Miracle Bread - Overnight Country Brown
Been baking from Ken Forkish's Flour Water Salt & Yeast, and I decided it was time to keep better notes of what I was doing so that I know how to consistently get the bread I love.
Let me start off for the record saying that while this bread is fantastic, I won't be following these procedures again, unless I can't get an equally great bread doing things correctly...
Because Forkish recommends making a lot more levain than is called for in the final dough, last week I decided to cut the levain formula in half. By the way, I don't "refresh" my starter. Last week, I took 25 grams of week old starter (1/4 of what he suggests using) and add it to 25 grams of White Whole Wheat Flour (freshly ground), 100 grams AP four and 100 grams of water. However, when I wrote this down in my notebook, I erroneously wrote down 100 grams of White Whole Wheat.
Accordingly, my levain was very stiff, being at 50% hydration. It seemed awfully stiff, but it was 8:15pm, after a long day of work and I meticulously followed my notes so I figured I must have just had a bad memory for what the leaving as supposed to feel like. Though, I knew in my head that something was wrong, I went to bed shortly thereafter, and when I woke up early saturday morning, I looked back at the book and saw my error.
Here is where it gets tricky... to "fix" the problem, my first reaction at 6:30 in the morning was simply to remove 75 grams of flour from the final dough. However, I had already mixed the white whole wheat and AP the evening before, so I could not simply remove the whole wheat. After removing 75 grams of flour, I held back some of the water from the autolyse step, figuring I did not need so much water now that I was hydrating less flour.
This caused me to rethink things, and I realized that when I added 216 grams of the levain, I was going to wind up with a lot more flour since it was only 50% hydration. So I had the brilliant idea of adding 120 grams of water to the starter to get it the right hydration. For those who do not know, you can't simply add 120 grams of water to 50% hydrated dough and expect the dough ball to hydrate properly. Oh boy, what to do?
Next, I just decided to mix up the water and the dough ball, almost like dispersing my 325 grams of levain into 130 grams of water. Mixed by hand and broke it all up (after the kneading thing clearly was not going to work, and I had a soupy levain by the time my dough was nearly done autolysing. Meanwhile, I started thinking about the math and calculated, whether rightly or wrongly, that when I removed 75 grams of the flour from the dough, and then added 130 grams of water to the levain, I wound up with too little flour and needed to add back in 55 grams of flour. So, after the autolyses was done I kneaded in 55 grams of the removed flour and then added in the 216 grams of soupy levain.

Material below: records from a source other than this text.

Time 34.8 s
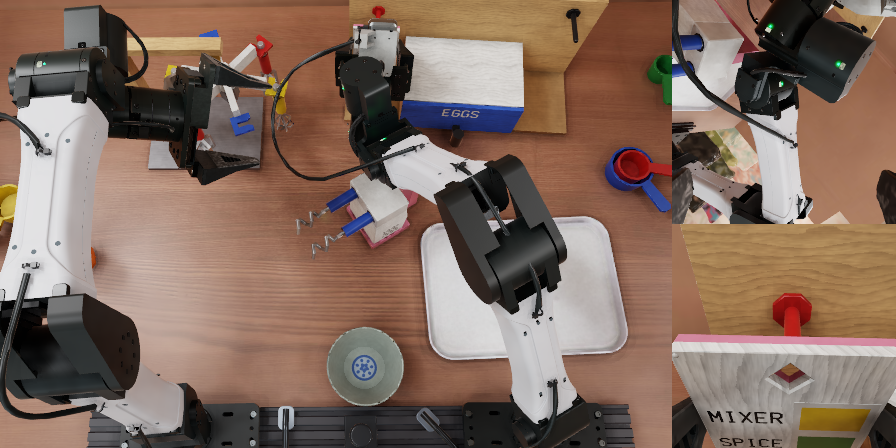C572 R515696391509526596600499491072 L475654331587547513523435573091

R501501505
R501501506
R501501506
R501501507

(Lost yet? Good. Don't try this at home). Final dough temperature came to 77 degrees by 7:00 a.m. The dough came just about up to the 1 liter mark on my 12 quart container. (I am mixing units here, forgive me).
Turned at 7:20, 7:50, 8:20 and 9:10. By 4:30 the dough had just about doubled, and I decided it was going too slowly, so into the oven with the light on it went. By 8:20 we were tripled, and by 8:45 we were shaped and in the fridge.

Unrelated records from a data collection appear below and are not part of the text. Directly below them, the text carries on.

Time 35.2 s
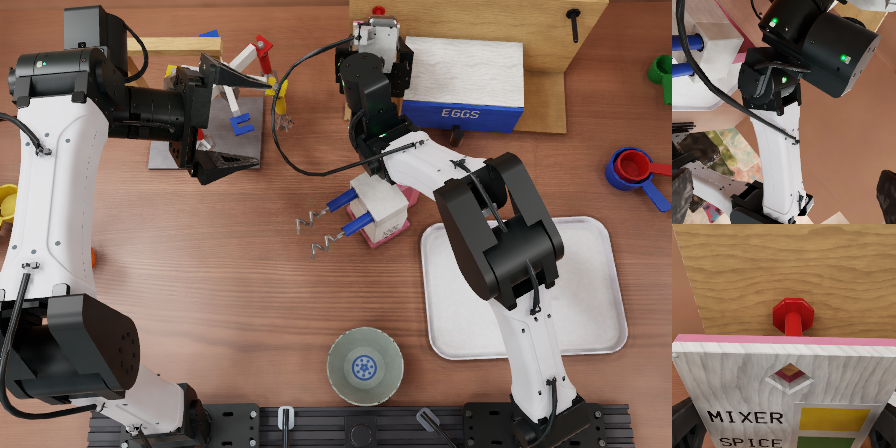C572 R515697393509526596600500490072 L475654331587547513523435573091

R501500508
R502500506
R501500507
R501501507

By 6:30 a.m. this morning the dough was ready to come out of the fridge and the oven was preheated to 475.
When the combo cookers were preheated, I tried getting the dough out of the basket and it stick at the bottom/top pretty good. Dough was misshapen but still in one piece, albeit flattish.
After removing the lid, and baking for 15 minutes or so, the bread was a very dark brown, so I lowered the temp to 450 for the remainder of the bake. As you can see, they came out "boldly baked" which is a euphemism for burned. And, yet.... they don't taste burned at all. The bread has an excellent flavor. Crust is delicious and crumb is wonderful.
A successful bake despite the ridiculous contortions I went through.
So far, the notebook has been an utter failure, but that is because I kept poor notes and then followed them to a T without thinking. I am sure I will improve at this all in good time. Although I would never bake this way deliberately, one thing I will take away from this is that I can get the crust pretty darned brown and the bread is far from inedible.